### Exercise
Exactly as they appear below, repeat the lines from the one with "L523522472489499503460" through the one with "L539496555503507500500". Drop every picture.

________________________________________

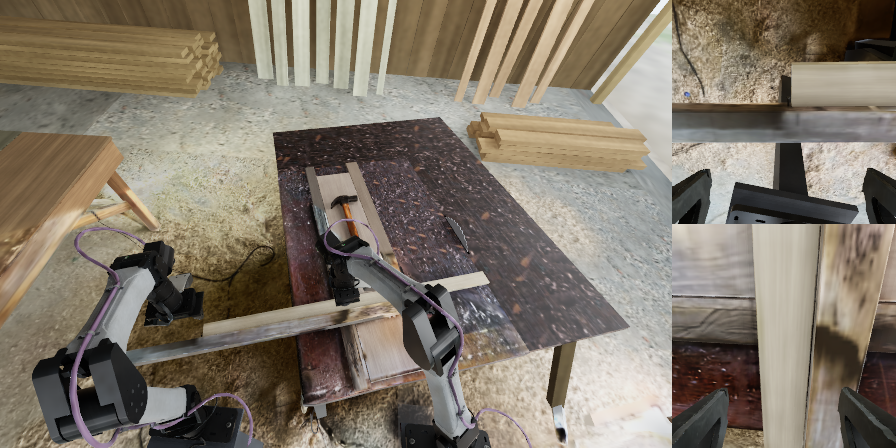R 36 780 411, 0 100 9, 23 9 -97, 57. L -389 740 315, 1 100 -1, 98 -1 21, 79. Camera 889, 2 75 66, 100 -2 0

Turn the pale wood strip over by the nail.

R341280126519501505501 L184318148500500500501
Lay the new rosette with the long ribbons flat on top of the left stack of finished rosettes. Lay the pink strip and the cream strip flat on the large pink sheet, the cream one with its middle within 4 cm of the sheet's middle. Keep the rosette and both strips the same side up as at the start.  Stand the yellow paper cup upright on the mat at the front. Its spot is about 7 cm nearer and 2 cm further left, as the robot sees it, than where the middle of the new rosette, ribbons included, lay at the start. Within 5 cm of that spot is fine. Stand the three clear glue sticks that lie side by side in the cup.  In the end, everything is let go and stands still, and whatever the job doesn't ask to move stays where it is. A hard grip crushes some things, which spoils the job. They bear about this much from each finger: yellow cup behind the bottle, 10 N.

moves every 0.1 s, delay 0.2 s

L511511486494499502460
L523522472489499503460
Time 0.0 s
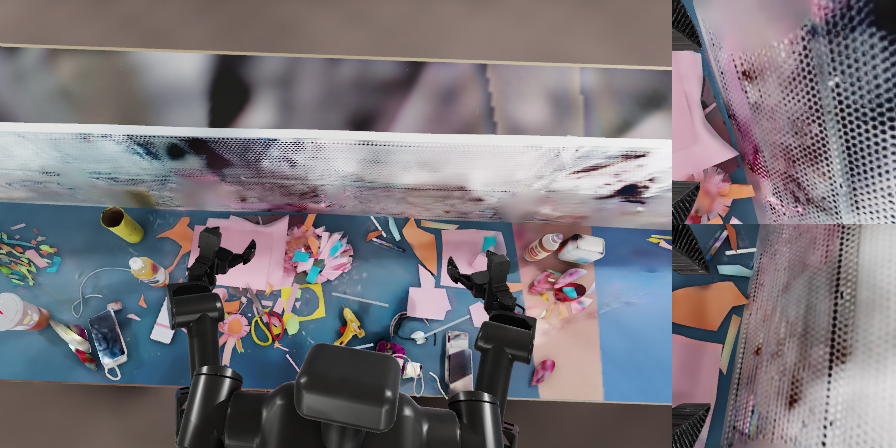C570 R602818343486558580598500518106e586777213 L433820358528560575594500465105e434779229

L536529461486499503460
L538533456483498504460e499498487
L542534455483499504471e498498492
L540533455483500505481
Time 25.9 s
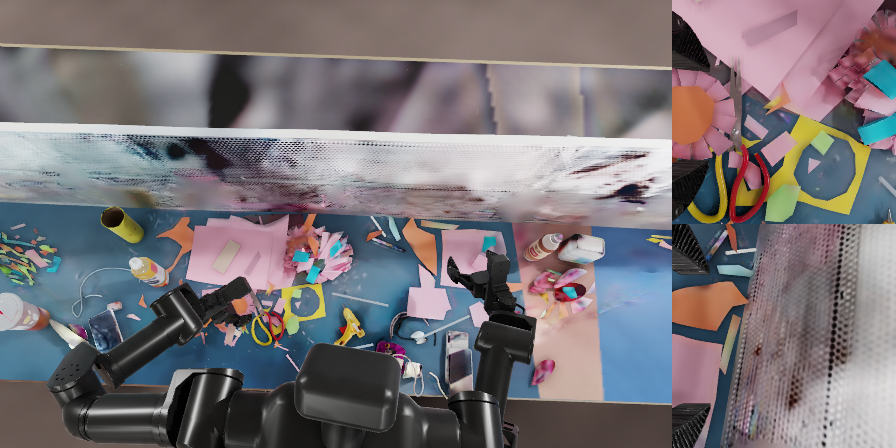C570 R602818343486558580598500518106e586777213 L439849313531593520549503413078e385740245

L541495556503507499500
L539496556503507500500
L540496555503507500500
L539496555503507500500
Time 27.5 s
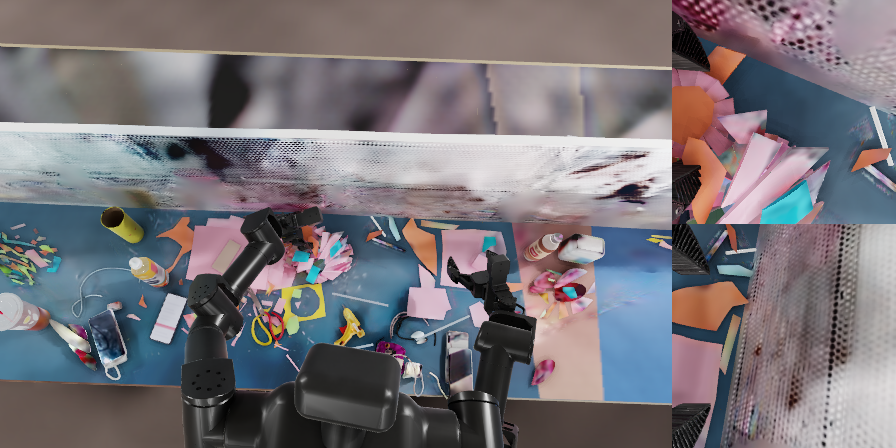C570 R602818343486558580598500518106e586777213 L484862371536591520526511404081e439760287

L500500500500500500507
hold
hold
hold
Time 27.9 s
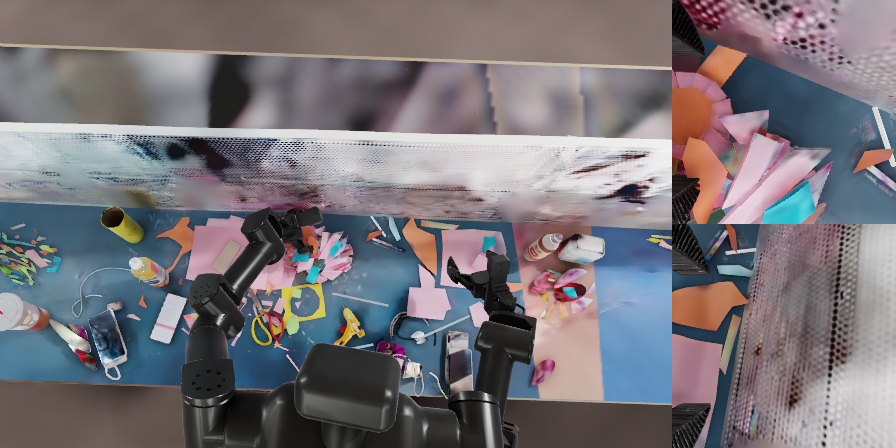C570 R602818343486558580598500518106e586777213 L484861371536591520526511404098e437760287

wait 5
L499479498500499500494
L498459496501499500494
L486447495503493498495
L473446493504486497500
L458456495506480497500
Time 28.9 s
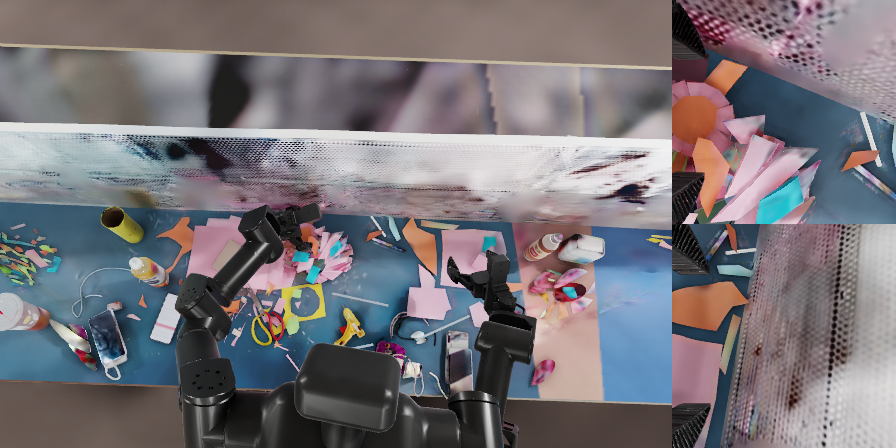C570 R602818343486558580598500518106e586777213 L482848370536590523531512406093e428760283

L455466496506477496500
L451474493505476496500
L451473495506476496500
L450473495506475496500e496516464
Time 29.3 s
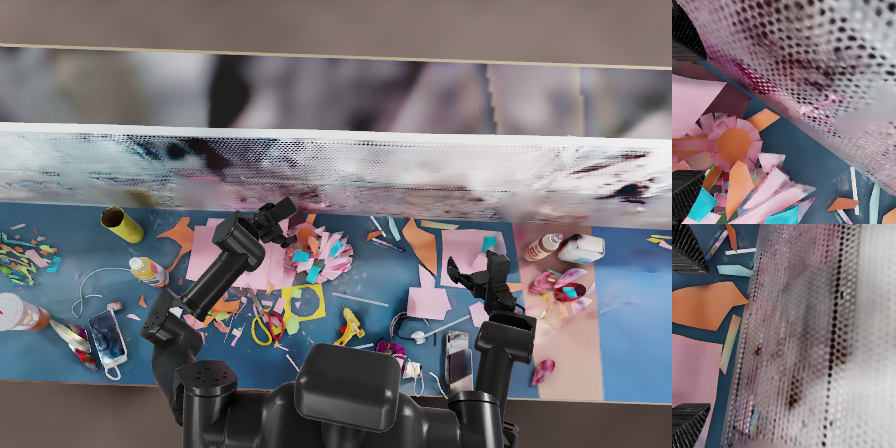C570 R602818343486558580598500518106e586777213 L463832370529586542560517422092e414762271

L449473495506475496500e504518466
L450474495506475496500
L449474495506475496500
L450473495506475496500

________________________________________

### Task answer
L523522472489499503460
Time 0.0 s
C570 R602818343486558580598500518106e586777213 L433820358528560575594500465105e434779229

L536529461486499503460
L538533456483498504460e499498487
L542534455483499504471e498498492
L540533455483500505481
Time 25.9 s
C570 R602818343486558580598500518106e586777213 L439849313531593520549503413078e385740245

L541495556503507499500
L539496556503507500500
L540496555503507500500
L539496555503507500500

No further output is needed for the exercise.